I entered “angsten” in the google machine translator, German to English, and it translated it to English as “fears”.

Never trust a machine translation this way. In this case it delivered only the nearest approximation, as “angsten” could be interpreted as “Ängsten”, which is a variant of the plural of “Angst”, the dative form to be precise.

ETA: if you switch the direction in google translator, it gives “Ängste” as correct translation of “fears”.

Ok, further reflections on the countability of emotion nouns in general:

First of all, I’m calling “phooey” on dtilque’s claim that these can be plural except in unusual or convoluted sentences:
dread, optimism, happiness, boredom, guilt, despair, serenity, confidence, anger
I feel dreads about x, y & z
etc.

It seems to me that the general rule is that most emotion or state-of-mind nouns are uncountable.

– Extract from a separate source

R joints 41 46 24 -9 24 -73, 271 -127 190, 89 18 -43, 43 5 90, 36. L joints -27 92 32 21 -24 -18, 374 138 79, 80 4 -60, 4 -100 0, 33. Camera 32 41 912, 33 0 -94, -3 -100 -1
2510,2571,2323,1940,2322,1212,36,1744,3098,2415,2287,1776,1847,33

The question, then, is why the optionally-countable exceptions:
I feel anxiety/anxieties about x, y & z

I can’t find anything from Language Log or anywhere else that I usually look. So, my speculation is that it’s just a quirk deriving from the semantics, the type of emotion involved. When we talk about “dread” the state of mind itself is more the focus, and it’s generally similar whatever the cause; whereas anxiety can vary more, and the focus is more on the cause, different anxieties for the particular thing(s) that we are worried about.

That’s all I’ve got. I still can’t come up with any good examples of positive emotions that are countable, except the dubios “joys”.